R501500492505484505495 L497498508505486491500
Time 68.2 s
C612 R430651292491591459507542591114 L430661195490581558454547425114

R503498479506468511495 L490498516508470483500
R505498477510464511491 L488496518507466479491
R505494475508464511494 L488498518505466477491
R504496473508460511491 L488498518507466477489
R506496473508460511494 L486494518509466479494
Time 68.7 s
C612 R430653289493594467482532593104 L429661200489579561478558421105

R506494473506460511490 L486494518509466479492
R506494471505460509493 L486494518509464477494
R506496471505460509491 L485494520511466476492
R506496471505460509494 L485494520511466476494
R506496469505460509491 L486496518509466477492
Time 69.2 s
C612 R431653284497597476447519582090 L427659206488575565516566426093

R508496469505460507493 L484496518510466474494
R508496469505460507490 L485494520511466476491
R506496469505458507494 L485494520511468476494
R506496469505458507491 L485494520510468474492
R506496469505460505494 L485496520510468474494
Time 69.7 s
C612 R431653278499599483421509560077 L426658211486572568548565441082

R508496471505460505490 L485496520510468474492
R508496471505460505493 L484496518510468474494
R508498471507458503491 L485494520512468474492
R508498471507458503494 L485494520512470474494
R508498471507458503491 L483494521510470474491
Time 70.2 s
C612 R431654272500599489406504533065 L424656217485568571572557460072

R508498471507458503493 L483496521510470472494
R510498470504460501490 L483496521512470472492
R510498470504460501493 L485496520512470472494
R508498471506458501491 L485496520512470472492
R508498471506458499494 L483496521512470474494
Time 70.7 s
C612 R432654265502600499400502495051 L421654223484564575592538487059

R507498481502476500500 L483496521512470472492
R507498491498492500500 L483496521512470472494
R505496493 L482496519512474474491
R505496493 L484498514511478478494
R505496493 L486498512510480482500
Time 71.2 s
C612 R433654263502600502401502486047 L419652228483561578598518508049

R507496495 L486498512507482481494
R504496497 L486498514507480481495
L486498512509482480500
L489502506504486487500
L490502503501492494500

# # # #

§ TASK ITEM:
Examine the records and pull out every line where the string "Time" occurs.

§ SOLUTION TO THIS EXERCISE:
Time 68.2 s
Time 68.7 s
Time 69.2 s
Time 69.7 s
Time 70.2 s
Time 70.7 s
Time 71.2 s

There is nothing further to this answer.